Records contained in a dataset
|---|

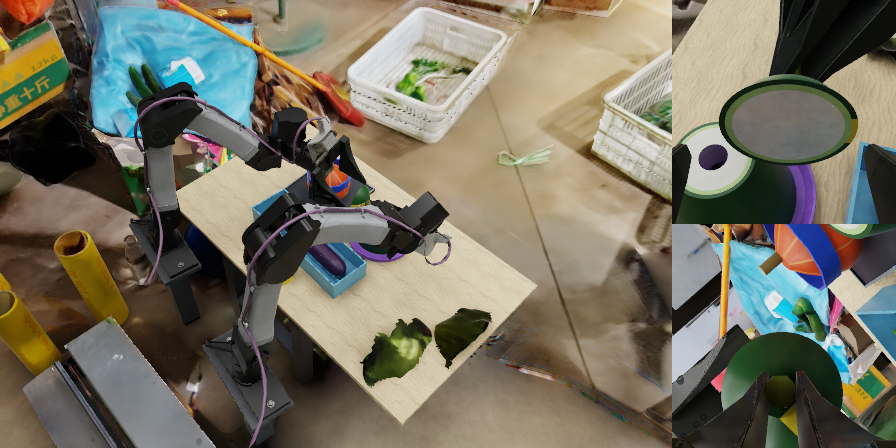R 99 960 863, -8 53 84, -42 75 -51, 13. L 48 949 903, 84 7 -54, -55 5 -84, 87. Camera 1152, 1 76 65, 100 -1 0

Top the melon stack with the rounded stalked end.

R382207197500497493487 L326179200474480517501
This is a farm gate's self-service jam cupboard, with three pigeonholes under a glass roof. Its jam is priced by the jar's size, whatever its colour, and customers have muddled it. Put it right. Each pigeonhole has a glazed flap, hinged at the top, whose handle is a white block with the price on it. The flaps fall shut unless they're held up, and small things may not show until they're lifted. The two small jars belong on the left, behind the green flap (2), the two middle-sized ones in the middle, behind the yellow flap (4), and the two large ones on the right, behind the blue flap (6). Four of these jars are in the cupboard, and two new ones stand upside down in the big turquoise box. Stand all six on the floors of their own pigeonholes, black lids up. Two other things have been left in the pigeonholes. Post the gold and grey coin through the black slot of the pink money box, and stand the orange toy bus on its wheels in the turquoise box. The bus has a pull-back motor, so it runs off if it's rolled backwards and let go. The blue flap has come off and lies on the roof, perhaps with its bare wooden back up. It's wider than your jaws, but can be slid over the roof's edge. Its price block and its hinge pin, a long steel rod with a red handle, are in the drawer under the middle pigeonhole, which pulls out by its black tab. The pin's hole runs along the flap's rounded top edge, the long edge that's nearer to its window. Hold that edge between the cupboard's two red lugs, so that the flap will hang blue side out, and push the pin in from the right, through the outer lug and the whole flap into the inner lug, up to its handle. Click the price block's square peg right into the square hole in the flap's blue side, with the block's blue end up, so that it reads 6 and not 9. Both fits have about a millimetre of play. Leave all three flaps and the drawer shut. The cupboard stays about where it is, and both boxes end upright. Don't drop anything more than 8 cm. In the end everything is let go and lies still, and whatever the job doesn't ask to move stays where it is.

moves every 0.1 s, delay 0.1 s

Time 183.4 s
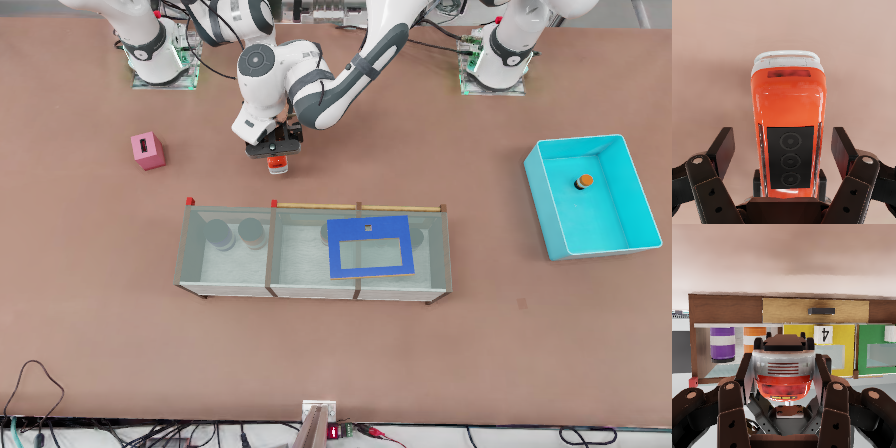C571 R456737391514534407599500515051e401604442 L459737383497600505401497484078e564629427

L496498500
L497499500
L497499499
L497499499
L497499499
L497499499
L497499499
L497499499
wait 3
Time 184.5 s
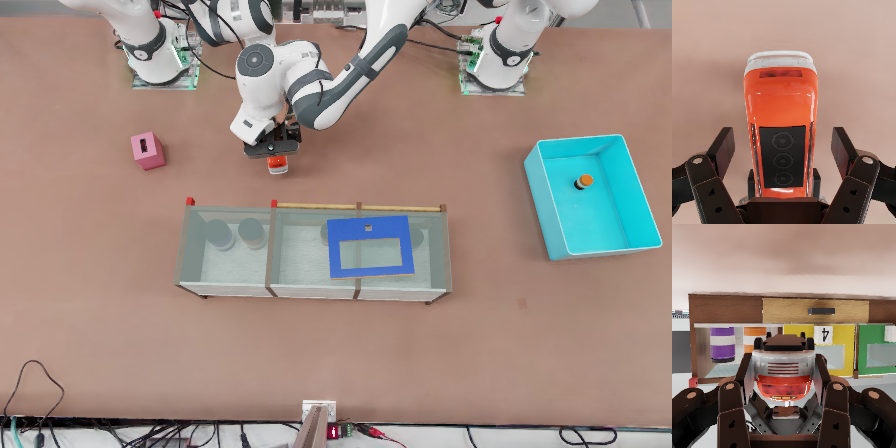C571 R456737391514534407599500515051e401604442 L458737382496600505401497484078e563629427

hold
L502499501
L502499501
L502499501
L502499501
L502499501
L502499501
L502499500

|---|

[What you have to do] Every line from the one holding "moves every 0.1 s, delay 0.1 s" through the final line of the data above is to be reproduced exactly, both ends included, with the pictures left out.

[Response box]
moves every 0.1 s, delay 0.1 s

Time 183.4 s
C571 R456737391514534407599500515051e401604442 L459737383497600505401497484078e564629427

L496498500
L497499500
L497499499
L497499499
L497499499
L497499499
L497499499
L497499499
wait 3
Time 184.5 s
C571 R456737391514534407599500515051e401604442 L458737382496600505401497484078e563629427

hold
L502499501
L502499501
L502499501
L502499501
L502499501
L502499501
L502499500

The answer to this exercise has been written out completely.